“Soul Doctor,” a play about Rabbi Shlomo Carlebach, ran briefly on Broadway, to mixed reviews, a decade ago. A performance of it was filmed five years ago in Jerusalem as part of the Israel at 70 festival, but it never was released.
On June 13, however, Fantom Events will show “Soul Doctor,” for one day only, at theaters throughout New Jersey and Rockland County.
The original Broadway run was produced at least in part in anticipation of an influx of Jewish audiences. That didn’t happen, perhaps because Carlebach was not as well known as the producers had hoped he was.
Shlomo Carlebach was born in Germany in 1925, the scion of generations of Orthodox rabbis. His family, which lived in Vienna, escaped the Holocaust by leaving Austria before Germany annexed the country in 1937 in what is known as the Anschluss. They eventually landed in New York, where Carlebach was ordained.
But Carlebach felt constrained by the traditional services at his father’s small Orthodox synagogue and felt that adding more contemporary-sounding music to the liturgy would encourage attendance.
He began adding upbeat, joyous melodies to the more traditional songs. His music eventually won acceptance from both the chasidic community and disaffected young Jews, some of whom joined him in a San Francisco commune.
Much of this is included in “Soul Doctor,” in some ways an inspirational story of the power of music. One of the film’s strengths is the way Carlebach (played by an excellent Josh Young) shows how conflicted he is as he emerges from the cocoon of strict Orthodoxy into a more permissive world.
On the one hand, his parents begged him to return to the fold. On the other, his musical neshuma, his soul, forced him forward. What makes his struggle interesting is that it is in many ways universal. You don’t have to be Jewish to enjoy Levy’s rye bread — or to want to make a break from your past.
Carlebach stumbles into a nightclub and becomes entranced by a young piano player/singer, Nina Simone (played by the singer/songwriter Nya). Simon also is going through a rough patch. At the time — the late 1050s — few venues hired Black artists. Carlebach encouraged Simone to continue and she did the same for him, introducing Shlomo to gospel and soul music.
Both have expressive, stirring, inspiring voices that lift the film to new heights. When they first meet, Shlomo ’s religious restrictions won’t allow him to shake hands with her, though the two develop what appears to be a romantic relationship.
I spoke to Lisa Simone, Nina’s daughter, an executive producer of the film. She also delivers a brief intro to the film (which was not included with screeners sent out for review). I asked if her mom had mentioned Carlebach and what she knew about him?
“Nothing. Absolutely nothing,” she said. “Parents don’t tell us everything. And then to find out she recorded some of his songs on the ‘Forbidden Fruit’ album blew my mind.”

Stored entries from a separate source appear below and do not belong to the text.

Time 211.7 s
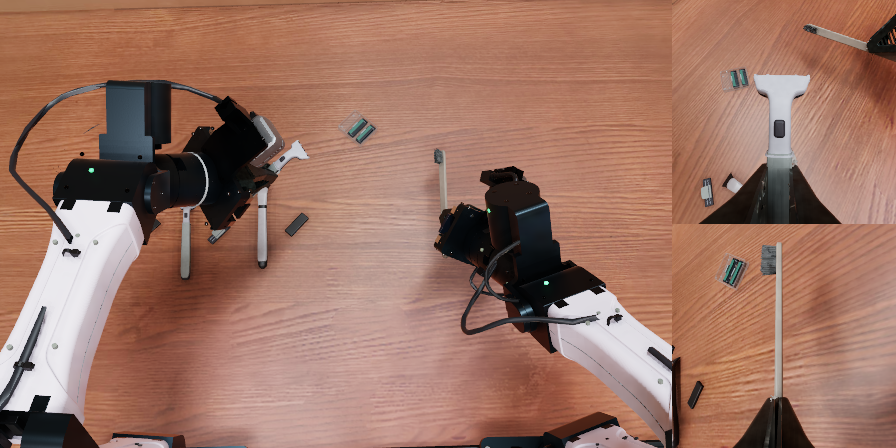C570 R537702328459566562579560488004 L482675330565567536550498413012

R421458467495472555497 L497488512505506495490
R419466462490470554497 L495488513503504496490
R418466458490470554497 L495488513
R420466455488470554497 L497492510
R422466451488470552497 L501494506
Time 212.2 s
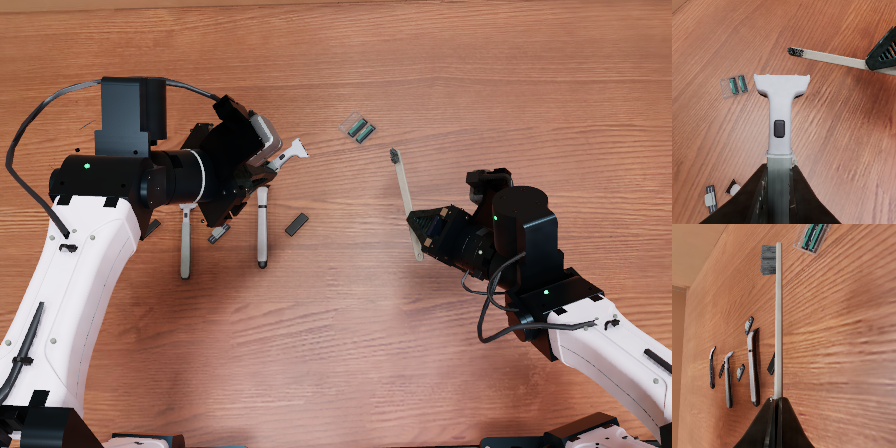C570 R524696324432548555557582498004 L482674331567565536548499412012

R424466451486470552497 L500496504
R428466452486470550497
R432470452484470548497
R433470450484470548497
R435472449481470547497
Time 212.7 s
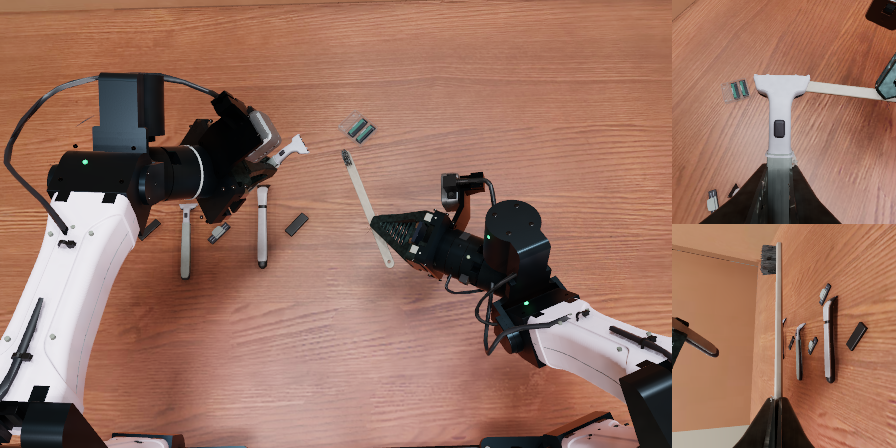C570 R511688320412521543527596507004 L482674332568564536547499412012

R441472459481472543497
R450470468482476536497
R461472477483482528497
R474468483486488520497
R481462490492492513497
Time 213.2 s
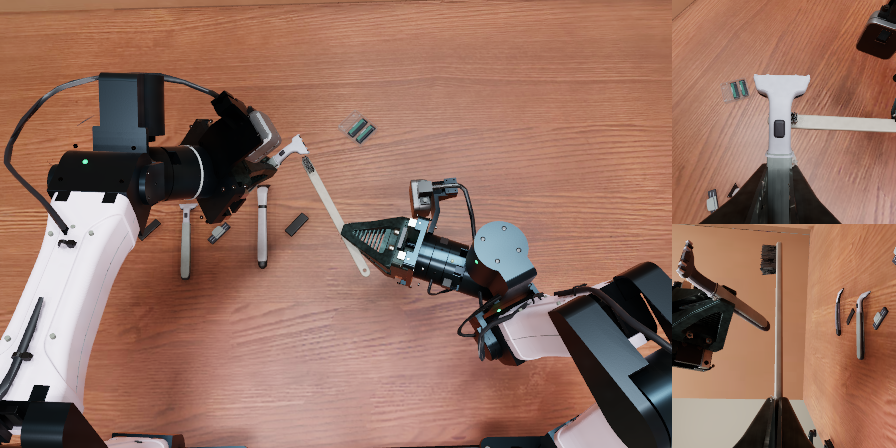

(Although they were recorded at the same time, Carlebach songs appeared on the extended CD version of the album released in 2005, not on the original vinyl.)
Their relationship was “definitely mutually beneficial,” Lisa Simone said. Nina Simone went on to become, well, Nina Simone. Shlomo Carlebach went on to become something of a Jewish rock star. His outreach, fueled by his soul-infested music, was an early effort in what became the baal teshuva movement, which encourages non-practicing Jews to return to the fold and re-embrace their heritage. He is considered the premier Jewish religious songwriter of the 20th century.
All this is more amazing considering that Carlebach spoke only Yiddish until he was in his early 20s and never learned how to read music.
But the extent of his accomplishments are not fully explored here, where his greatest achievement seems to be founding a San Francisco commune.
The film also leaves out a subplot of the play involving his wife, and a marriage that suffered from his absences while touring.
And it should be noted that both the play and the film ignore important negative revelations about his life. After his death, many reports of his sexual improprieties surfaced; his behavior, it turned out, was an open secret in many circles for many years. I know. “Soul Doctor” is a musical, not a documentary. Still, omitting this part of Carlebach’s story is the equivalent of doing a play about Harvey Weinstein concentrating only on his Academy Award-winning films.
The good news is that even this sanitized version of Carlebach’s life has merit. When they sing, Nya and Young send the film soaring and toes tapping. And at the very least it serves as an introduction into the life of one of the most significant influences of modern Jewish life.